Question
Laila is laying a path down for a new driveway. The store has three types of paver stones that will work for her space. She needs to know which paver is the best price. Paver 1 costs $1.49 each, and she will need twice as many as paver 2 and half as many as paver 3. Paver 2 costs $2.50 each. Paver 3 costs $0.75. Which paver will be the best buy? Your answer should be a number.
To determine which paver is the best buy, we need to compare the total cost of each type of paver.

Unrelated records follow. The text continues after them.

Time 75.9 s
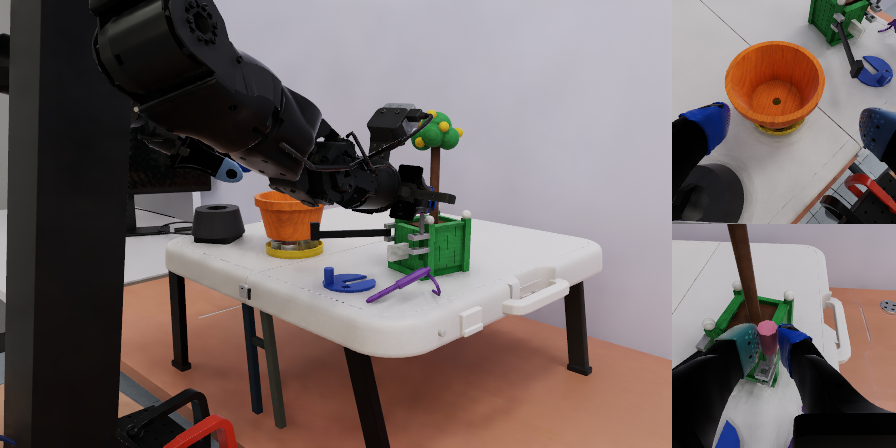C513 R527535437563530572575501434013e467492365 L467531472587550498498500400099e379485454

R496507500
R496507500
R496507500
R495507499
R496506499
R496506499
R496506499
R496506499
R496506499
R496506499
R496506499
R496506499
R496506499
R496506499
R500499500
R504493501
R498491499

Let's denote the number of paver 1 as "x." Since Laila needs twice as many paver 2 as paver 1, the number of paver 2 needed is 2x. Additionally, she needs half as many paver 3 as paver 1, so the number of paver 3 needed is (1/2)x.
The total cost of paver 1 is 1.49x.
The total cost of paver 2 is 2.50 * 2x = 5x.
The total cost of paver 3 is 0.75 * (1/2)x = 0.375x.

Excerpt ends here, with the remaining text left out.